GMap random test. Out file size ~ 146 MB
Code: Pascal  [Select]
1. program sc;
2. {\$mode delphi}
3. uses gmap, gutil, SysUtils;
4. const
5.   keyNum = 10000000;
6. type
7.   TIntLess = TLess<LongInt>;
8.   TDict = TMap<LongInt, LongInt, TIntLess>;
9. var
10.   sc: TDict;
11.   scit: TDict.TIterator;
12.   i: LongInt;
13.   key, cnt: LongInt;
14.   start: QWord;
15.   outFile: Text;
16. begin
17.   start := GetTickCount64();
18.   sc := TDict.Create;
19.   for i := 0 to keyNum do
20.   begin
21.     key := Random(2147483647);
22.     cnt := 0;
23.     sc.TryGetValue(key, cnt);
24.     sc[key] := cnt + 1;
25.   end;
26.   WriteLn('Populated (ticks) - ', GetTickCount64() - start);
27.   WriteLn('Uniq keys - ', sc.Size, ', out of - ', keyNum);
28.   Assign(outFile, 'out.txt');
29.   Rewrite(outFile);
30.   scit := sc.Min;
31.   repeat
32.     WriteLn(outFile, scit.Key, ' - ', scit.Value)
33.   until not scit.Next;
34.   Close(outFile);
35.   scit.Destroy;
36.   sc.Destroy;
37.   WriteLn('Total (ticks) - ', GetTickCount64() - start);
39. end.
40.
Console output -
Code: Text  [Select]
1. Populated (ticks) - 17297
2. Uniq keys - 9976566, out of - 10000000
3. Total (ticks) - 23906
procedure mulu64(a, b: QWORD; out clo, chi: QWORD); assembler;
asm
mov rax, a
mov rdx, b
mul rdx
mov [clo], rax
mov [chi], rdx
end;
(* Pointer game *) Inc(ptr, 1); (* vs *) ptr := ptr + 1;

#### julkas

• Sr. Member
• Posts: 314
• KISS principle / Lazarus 2.0.0 / FPC 3.0.4
##### Re: Sorting and Counting
« Reply #28 on: July 18, 2019, 11:06:58 am »
Thank you gentlemen. At the moment I'm testing the Engkin algorithm. The TXT file is large, sorting takes more than an hour. Tomorrow I will check your other suggestions. I do not really care about speed, because it's not for the program user only for me. It is important that the result is correct.
Can you share input file?
procedure mulu64(a, b: QWORD; out clo, chi: QWORD); assembler;
asm
mov rax, a
mov rdx, b
mul rdx
mov [clo], rax
mov [chi], rdx
end;
(* Pointer game *) Inc(ptr, 1); (* vs *) ptr := ptr + 1;

#### SymbolicFrank

• Hero Member
• Posts: 635
##### Re: Sorting and Counting
« Reply #29 on: July 18, 2019, 12:39:15 pm »
I did this for more than 25 million postal codes.

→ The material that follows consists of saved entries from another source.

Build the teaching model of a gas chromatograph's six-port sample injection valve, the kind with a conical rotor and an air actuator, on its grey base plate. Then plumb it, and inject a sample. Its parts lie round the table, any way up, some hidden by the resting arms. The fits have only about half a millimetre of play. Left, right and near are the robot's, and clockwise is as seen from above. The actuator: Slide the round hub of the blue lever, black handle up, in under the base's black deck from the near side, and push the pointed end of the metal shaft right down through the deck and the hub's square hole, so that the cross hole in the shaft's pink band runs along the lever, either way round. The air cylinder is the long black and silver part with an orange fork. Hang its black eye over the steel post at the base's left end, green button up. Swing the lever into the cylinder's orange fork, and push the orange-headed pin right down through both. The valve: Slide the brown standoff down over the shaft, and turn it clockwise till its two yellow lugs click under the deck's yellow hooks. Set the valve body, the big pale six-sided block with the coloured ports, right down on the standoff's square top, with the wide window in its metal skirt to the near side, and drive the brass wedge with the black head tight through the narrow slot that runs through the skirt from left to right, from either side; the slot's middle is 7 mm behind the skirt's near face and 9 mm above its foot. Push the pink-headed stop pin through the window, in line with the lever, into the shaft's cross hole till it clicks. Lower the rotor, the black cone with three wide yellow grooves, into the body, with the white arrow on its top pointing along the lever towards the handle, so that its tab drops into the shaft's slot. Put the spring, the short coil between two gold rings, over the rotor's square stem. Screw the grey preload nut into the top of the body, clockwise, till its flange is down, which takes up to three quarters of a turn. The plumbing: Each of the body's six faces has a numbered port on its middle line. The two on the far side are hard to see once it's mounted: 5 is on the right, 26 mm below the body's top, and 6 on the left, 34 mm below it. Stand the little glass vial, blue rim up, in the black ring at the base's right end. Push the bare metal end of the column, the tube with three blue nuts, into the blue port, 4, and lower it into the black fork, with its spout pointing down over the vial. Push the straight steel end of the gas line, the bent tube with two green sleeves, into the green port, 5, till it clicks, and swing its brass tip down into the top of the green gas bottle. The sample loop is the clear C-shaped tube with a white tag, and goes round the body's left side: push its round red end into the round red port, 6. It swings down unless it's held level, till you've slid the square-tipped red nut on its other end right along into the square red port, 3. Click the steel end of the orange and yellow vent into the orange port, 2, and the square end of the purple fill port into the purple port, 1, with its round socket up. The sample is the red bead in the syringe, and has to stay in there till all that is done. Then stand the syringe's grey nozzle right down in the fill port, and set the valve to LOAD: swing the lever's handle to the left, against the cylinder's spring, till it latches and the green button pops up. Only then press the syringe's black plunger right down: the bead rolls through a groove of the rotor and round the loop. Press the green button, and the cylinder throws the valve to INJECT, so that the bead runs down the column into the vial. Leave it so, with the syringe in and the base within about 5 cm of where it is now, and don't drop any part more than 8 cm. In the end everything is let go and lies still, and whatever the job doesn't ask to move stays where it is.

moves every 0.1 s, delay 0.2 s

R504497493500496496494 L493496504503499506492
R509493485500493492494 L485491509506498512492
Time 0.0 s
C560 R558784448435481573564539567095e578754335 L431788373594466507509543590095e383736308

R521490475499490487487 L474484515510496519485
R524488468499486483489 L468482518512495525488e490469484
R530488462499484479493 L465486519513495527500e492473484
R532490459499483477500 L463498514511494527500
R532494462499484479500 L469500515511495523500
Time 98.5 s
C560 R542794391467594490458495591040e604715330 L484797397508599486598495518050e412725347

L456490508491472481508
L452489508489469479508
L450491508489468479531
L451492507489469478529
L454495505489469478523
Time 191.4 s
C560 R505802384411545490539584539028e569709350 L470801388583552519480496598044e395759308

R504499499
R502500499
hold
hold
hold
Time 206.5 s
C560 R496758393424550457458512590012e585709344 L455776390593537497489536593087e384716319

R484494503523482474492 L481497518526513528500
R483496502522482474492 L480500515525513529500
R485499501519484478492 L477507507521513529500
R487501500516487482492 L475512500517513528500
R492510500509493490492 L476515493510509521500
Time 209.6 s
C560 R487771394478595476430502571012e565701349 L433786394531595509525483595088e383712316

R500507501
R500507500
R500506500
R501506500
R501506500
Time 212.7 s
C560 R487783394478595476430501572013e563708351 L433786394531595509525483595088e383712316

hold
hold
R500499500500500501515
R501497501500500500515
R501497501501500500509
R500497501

It was really slow with the default containers and took a lot of memory. I made a custom class that used a smart way to insert new values, which reduced it to less than 15 minutes and 2 GB memory usage. But I stored more than one number in more than one container. Requesting a postal code was nearly instant.

I kept a small, loose index and remembered the last few insertions. After that, I just tried to insert a new entry halfway between the two nearest indexed items, and then repeatedly halfway until a hit was found. Which took less than 5 tries on average.